Representative cases for provisional drug-coated balloon strategy guided by fractional flow reserve (FFR).
Medical treatment
Easy to heal and the lower risk of target lesion thrombosis in lesions treated with a DCB makes prolonged DAPT therapy unnecessary. The European Society of Cardiology guideline recommends 6 months of DAPT treatment, however, shorter durations of 1–3 months after DCB have not been associated with any increased risk of long-term adverse outcomes compared with BMS or DES [7]. Looking at the previous data, when 1st generation DES was used, stent thrombosis occurred 0.6% per year [29], and 2nd generation stent occurred 0.3% of stent thrombosis per year [30]. In the BASKET-SMALL 2 study for small de novo lesions (n = 758 patients), DCB was non-inferior to DES for major adverse cardiovascular events (cardiac death, non-fatal MI, and target vessel revascularization) for up to 12 months (7.5% vs. 7.3%; HR 0.97 [95% CI 0.58–1.64], p = 0.918) [31]. The thrombosis rate (probable or definite) in DCB treated lesions was numerically lower than DES (0.8% vs. 1.1%; HR 0.73 [0.16–3.26]) despite DAPT being continued for only 1 month in the DCB arm and 6–12 months in the DES arm. Major bleeding in DCB arm was also numerically lower than the DES arm (1.1% vs. 2.4%; HR 0.45 [0.14–1.46]).
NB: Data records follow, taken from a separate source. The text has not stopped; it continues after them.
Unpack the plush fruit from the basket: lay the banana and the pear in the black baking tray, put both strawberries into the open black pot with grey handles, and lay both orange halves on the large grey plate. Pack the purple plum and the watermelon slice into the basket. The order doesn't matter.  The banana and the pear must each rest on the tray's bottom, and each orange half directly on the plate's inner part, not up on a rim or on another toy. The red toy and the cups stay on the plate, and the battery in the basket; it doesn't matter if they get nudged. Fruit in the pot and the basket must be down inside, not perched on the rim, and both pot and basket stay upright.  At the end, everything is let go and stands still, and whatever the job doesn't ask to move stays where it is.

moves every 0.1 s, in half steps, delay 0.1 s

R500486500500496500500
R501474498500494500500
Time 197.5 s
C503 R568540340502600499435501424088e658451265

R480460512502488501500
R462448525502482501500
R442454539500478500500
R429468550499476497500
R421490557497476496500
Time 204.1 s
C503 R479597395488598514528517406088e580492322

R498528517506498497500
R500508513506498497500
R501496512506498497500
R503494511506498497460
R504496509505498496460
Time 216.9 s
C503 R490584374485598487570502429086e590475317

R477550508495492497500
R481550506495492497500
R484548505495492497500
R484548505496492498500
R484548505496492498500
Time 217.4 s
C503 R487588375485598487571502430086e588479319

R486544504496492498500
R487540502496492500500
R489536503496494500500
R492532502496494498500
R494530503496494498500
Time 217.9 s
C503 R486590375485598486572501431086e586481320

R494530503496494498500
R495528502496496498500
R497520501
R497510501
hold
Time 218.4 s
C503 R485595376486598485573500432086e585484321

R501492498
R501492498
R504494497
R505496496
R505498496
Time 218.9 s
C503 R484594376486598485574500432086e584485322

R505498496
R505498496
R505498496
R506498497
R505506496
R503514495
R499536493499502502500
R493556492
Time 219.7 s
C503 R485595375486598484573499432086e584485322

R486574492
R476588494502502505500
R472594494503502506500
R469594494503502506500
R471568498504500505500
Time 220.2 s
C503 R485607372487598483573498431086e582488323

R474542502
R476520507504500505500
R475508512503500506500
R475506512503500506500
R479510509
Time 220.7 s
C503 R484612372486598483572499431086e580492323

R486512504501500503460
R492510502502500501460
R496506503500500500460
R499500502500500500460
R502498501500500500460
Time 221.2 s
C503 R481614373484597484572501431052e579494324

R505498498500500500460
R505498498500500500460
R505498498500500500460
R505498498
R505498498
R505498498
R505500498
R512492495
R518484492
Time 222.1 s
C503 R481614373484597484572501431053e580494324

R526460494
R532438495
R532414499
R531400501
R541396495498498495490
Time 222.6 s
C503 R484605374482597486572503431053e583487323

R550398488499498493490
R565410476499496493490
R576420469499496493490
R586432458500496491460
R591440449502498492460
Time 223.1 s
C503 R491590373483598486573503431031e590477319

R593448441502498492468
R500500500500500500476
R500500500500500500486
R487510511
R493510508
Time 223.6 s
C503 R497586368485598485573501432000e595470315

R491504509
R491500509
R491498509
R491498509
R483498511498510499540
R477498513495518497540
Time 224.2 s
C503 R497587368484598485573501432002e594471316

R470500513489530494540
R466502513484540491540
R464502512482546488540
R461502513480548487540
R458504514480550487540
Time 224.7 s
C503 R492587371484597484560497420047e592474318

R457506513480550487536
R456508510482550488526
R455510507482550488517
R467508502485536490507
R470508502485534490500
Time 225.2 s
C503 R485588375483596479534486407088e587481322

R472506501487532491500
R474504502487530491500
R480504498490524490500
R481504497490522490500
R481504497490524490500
High-intensity statin therapy may provide incremental clinical benefits after DCB application. It is well known that statin treatment causes plaque regression and improves clinical outcomes when used for either primary or secondary prevention. BA creates iatrogenic plaque dissection and causes plaque redistribution, and DCB provides local drug delivery to prevent restenosis. After DCB treatment, cholesterol-lowering drugs may cause greater plaque regression compared to statin only treatment without PCI. Regarding the effects of statin therapy, a previous study demonstrated that a clear reduction of lipid core was only observed in thin-cap fibroatheromas, suggesting that changes in plaque composition following statin therapy might occur earlier and to a greater degree in vulnerable plaque compared to stable plaque [32]. Another study showed that DCB treatment with high dose statins caused persistent patency with plaque redistribution without chronic elastic recoil and restored coronary blood flow resulting in increased lumen areas at follow-up [33]. These results suggest that there will be regression of plaque after DCB treatment through high dose statin therapy. Therefore, high intensity statin therapy can reinforce the efficacy of DCB treatment.
Conclusions
For successful DCB treatment, optimal lesion preparation using optimally sized scoring balloons is essential. Ideal lesion preparation should be assessed by measuring flow status using physiological indexes such as FFR rather than by estimating stenotic severity from angiography alone. Although not all coronary lesions require FFR measurement, if the lesion subtends a large amount of myocardium such as lesions in the proximal LAD, they should be assessed with FFR. The physiology-guided provisional strategy suggests that DCB treatment should only be performed if adequate coronary flow is obtained after optimal balloon angioplasty, with newer generation DES used in cases of inadequate flow. For successful DCB treatment, there is a need for better technology that can make plaque modifications safe and effective. In addition, the importance of medical treatment to maximize the effect of DCB (anti-thrombotics and cholesterol-lowering drugs) cannot be overemphasized.
Footnotes
Conflict of interest: Dr. Bon-Kwon Koo has received institutional research grant from St. Jude Medical. Dr. Joo Myung Lee received a research grant from St. Jude Medical (Abbott Vascular) and Philips Volcano. All other authors declare that there is no conflict of interest relevant to the submitted work.